抄録
絹フィブロインの合成アミノ酸モデルであるpoly (Gly-L-Ala)およびcopoly (L-Ala-Gly, L-Ser-Gly) (2:1)の構造を究明するため, X線回折,赤外吸収スペクトルおよび円二色性の測定結果を通して,ポリペプチド主鎖にセリシン残基が導入されることによる構造の変化を検討した。X線回折および円二色性による分子形態測定の結果には,試料間の構造上の差異が見られない。赤外吸収スペクトル測定によると, copoly (L-Ala-Gly, L-Ser-Gly) (2:1)はpoly (Gly-L-Ala)より明瞭な逆平行β構造をとっていることが明らかとなった。実験結果をもとにセリシン残基がポリペプチド鎖に導入されることによる構造上の効果を検討し次の結論を得た。

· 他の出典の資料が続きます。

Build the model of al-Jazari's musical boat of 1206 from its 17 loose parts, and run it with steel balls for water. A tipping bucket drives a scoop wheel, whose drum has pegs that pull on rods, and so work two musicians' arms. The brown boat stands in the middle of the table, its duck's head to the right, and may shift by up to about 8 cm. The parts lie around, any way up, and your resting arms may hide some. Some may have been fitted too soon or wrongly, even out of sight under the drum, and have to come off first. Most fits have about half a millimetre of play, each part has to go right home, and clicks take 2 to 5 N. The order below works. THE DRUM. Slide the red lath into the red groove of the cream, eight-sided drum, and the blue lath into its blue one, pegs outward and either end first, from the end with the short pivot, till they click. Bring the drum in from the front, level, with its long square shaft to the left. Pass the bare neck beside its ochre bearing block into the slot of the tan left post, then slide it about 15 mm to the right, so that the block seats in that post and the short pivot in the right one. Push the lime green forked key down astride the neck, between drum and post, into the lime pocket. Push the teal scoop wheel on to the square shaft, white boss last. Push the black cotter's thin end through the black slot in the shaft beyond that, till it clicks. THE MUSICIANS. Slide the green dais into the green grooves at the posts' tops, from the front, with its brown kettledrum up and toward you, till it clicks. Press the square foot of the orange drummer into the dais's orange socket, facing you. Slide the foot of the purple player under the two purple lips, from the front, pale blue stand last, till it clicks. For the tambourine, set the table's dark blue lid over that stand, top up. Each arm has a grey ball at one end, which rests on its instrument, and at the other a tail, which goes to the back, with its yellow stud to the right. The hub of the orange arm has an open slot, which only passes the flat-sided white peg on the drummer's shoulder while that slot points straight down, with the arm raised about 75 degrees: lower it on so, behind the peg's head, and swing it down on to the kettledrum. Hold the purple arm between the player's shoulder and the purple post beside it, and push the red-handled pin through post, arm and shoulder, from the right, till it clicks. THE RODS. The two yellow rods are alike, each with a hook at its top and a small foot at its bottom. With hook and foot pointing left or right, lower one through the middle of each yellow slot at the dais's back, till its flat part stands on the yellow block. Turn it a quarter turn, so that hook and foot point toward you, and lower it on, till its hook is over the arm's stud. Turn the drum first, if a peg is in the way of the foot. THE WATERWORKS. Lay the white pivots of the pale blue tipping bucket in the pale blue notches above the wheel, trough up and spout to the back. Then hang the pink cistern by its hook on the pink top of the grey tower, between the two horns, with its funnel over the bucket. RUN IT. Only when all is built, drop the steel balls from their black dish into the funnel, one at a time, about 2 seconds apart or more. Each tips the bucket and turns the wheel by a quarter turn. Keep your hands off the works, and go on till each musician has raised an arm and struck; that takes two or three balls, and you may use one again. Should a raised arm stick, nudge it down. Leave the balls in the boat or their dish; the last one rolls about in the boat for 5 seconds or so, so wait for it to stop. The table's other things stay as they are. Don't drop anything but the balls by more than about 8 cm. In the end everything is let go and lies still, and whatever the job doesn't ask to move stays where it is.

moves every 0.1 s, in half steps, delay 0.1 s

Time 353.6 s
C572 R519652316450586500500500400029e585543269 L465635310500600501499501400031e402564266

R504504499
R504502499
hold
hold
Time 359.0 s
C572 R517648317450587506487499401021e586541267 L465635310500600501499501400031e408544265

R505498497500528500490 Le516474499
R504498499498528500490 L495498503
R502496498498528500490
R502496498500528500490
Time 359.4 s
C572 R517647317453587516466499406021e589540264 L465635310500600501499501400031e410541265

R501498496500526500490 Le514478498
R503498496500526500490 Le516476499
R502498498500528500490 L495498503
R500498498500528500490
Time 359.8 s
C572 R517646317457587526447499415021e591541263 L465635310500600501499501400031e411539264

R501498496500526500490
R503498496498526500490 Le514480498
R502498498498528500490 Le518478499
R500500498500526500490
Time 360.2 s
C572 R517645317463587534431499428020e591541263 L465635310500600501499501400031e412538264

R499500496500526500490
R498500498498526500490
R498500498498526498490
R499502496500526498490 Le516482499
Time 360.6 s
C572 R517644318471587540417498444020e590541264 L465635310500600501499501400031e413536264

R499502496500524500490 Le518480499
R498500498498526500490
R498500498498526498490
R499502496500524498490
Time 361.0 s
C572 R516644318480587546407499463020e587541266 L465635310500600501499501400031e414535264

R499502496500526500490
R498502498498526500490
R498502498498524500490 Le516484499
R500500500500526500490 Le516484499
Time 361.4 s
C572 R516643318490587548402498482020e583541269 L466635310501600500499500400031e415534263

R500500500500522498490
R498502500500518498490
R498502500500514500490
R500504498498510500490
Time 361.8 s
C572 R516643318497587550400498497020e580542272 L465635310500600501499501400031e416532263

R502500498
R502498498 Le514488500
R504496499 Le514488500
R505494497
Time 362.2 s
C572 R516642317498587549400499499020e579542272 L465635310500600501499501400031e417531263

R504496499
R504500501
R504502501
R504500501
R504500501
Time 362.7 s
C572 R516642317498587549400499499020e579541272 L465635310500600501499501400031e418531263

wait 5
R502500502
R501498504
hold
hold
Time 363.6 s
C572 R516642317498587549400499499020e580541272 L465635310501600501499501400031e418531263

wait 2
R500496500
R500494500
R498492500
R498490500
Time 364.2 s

copoly (L-Ala-Gly, L-Ser-Gly) (2:1)のポリペプチド主鎖はセリン残基のCaの位置を中心にしておりたたまれ,分子鎖はcross βあるいは逆平行β構造に結晶化する。これに対し, poly (Gly-L-Ala)の分子鎖は部分的に逆平行β構造をとるものと推論した。